In deze zaak heeft eiseres beroep ingesteld tegen het niet tijdig beslissen door de Raad van bestuur van het Uitvoeringsinstituut werknemersverzekeringen op haar bezwaar tegen een eerder besluit. Eiseres had op 30 november en 30 december 2022 bezwaar gemaakt tegen een besluit van 31 oktober 2022, maar het bestuursorgaan heeft hierop niet tijdig gereageerd.
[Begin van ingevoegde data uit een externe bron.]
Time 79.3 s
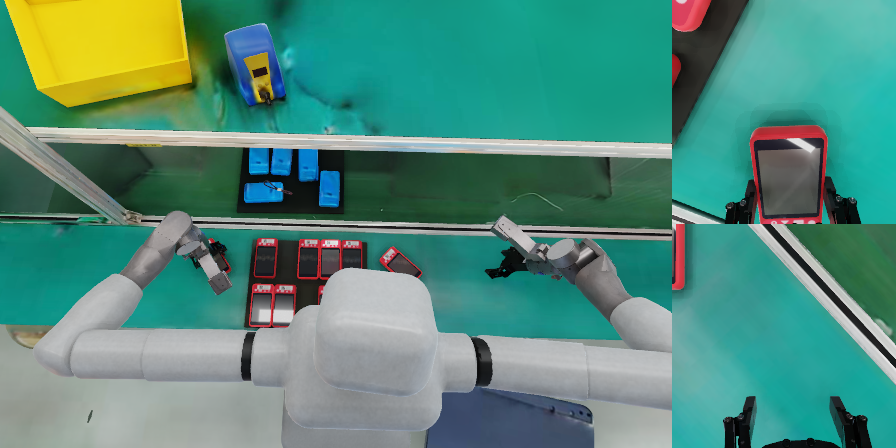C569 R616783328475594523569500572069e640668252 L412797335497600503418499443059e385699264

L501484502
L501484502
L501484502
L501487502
De rechtbank heeft vastgesteld dat de ingebrekestelling door verweerder op 23 mei 2023 is ontvangen, waarna de wettelijke termijn van twee weken is verstreken zonder dat er een beslissing is genomen.
De rechtbank heeft geoordeeld dat, gezien het feit dat verweerder te laat heeft beslist, er een dwangsom moet worden opgelegd. De dwangsom is vastgesteld op € 1.442,- door verweerder op 19 september 2023. De rechtbank heeft verweerder opgedragen om binnen vier weken na de uitspraak alsnog een beslissing te nemen, met een dwangsom van € 100,- per dag voor elke dag dat deze termijn wordt overschreden, tot een maximum van € 15.000,-.
Daarnaast heeft de rechtbank het beroep gegrond verklaard en verweerder veroordeeld tot betaling van de proceskosten aan eiseres, die zijn vastgesteld op € 209,25. Ook moet verweerder het griffierecht aan eiseres vergoeden. De uitspraak is gedaan door rechter S.C.A. van Kuijeren en is openbaar uitgesproken op 13 oktober 2023.